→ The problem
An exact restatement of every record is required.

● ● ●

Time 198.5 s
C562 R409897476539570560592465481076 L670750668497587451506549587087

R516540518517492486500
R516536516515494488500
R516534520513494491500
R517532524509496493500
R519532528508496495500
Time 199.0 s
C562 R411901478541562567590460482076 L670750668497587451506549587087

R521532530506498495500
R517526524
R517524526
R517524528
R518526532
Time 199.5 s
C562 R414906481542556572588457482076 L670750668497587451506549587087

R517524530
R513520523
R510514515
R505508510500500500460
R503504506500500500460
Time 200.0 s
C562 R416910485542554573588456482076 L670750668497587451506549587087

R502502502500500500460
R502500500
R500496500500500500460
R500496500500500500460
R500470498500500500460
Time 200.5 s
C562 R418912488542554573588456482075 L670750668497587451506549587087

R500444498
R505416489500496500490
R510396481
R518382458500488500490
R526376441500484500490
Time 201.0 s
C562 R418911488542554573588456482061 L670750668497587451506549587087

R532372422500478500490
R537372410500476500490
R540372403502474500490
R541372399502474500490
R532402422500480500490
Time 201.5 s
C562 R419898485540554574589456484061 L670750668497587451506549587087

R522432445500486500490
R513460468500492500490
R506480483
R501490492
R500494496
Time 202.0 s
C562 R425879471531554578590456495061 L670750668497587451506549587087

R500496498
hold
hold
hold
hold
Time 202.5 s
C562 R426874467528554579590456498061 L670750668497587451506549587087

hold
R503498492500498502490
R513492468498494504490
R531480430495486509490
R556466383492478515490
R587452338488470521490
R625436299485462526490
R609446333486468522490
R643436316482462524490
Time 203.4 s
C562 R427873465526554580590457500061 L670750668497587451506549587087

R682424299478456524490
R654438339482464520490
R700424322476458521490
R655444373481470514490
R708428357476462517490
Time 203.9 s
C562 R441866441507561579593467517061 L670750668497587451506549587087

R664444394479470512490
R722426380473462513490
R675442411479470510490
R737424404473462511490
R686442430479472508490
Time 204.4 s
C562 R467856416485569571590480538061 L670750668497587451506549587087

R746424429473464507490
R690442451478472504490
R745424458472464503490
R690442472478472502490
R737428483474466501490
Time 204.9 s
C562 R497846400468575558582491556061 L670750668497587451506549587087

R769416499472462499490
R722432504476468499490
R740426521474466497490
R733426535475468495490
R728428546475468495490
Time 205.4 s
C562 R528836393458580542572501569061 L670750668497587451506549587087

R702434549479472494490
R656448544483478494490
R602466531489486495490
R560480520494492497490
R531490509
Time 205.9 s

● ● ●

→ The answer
Time 198.5 s
C562 R409897476539570560592465481076 L670750668497587451506549587087

R516540518517492486500
R516536516515494488500
R516534520513494491500
R517532524509496493500
R519532528508496495500
Time 199.0 s
C562 R411901478541562567590460482076 L670750668497587451506549587087

R521532530506498495500
R517526524
R517524526
R517524528
R518526532
Time 199.5 s
C562 R414906481542556572588457482076 L670750668497587451506549587087

R517524530
R513520523
R510514515
R505508510500500500460
R503504506500500500460
Time 200.0 s
C562 R416910485542554573588456482076 L670750668497587451506549587087

R502502502500500500460
R502500500
R500496500500500500460
R500496500500500500460
R500470498500500500460
Time 200.5 s
C562 R418912488542554573588456482075 L670750668497587451506549587087

R500444498
R505416489500496500490
R510396481
R518382458500488500490
R526376441500484500490
Time 201.0 s
C562 R418911488542554573588456482061 L670750668497587451506549587087

R532372422500478500490
R537372410500476500490
R540372403502474500490
R541372399502474500490
R532402422500480500490
Time 201.5 s
C562 R419898485540554574589456484061 L670750668497587451506549587087

R522432445500486500490
R513460468500492500490
R506480483
R501490492
R500494496
Time 202.0 s
C562 R425879471531554578590456495061 L670750668497587451506549587087

R500496498
hold
hold
hold
hold
Time 202.5 s
C562 R426874467528554579590456498061 L670750668497587451506549587087

hold
R503498492500498502490
R513492468498494504490
R531480430495486509490
R556466383492478515490
R587452338488470521490
R625436299485462526490
R609446333486468522490
R643436316482462524490
Time 203.4 s
C562 R427873465526554580590457500061 L670750668497587451506549587087

R682424299478456524490
R654438339482464520490
R700424322476458521490
R655444373481470514490
R708428357476462517490
Time 203.9 s
C562 R441866441507561579593467517061 L670750668497587451506549587087

R664444394479470512490
R722426380473462513490
R675442411479470510490
R737424404473462511490
R686442430479472508490
Time 204.4 s
C562 R467856416485569571590480538061 L670750668497587451506549587087

R746424429473464507490
R690442451478472504490
R745424458472464503490
R690442472478472502490
R737428483474466501490
Time 204.9 s
C562 R497846400468575558582491556061 L670750668497587451506549587087

R769416499472462499490
R722432504476468499490
R740426521474466497490
R733426535475468495490
R728428546475468495490
Time 205.4 s
C562 R528836393458580542572501569061 L670750668497587451506549587087

R702434549479472494490
R656448544483478494490
R602466531489486495490
R560480520494492497490
R531490509
Time 205.9 s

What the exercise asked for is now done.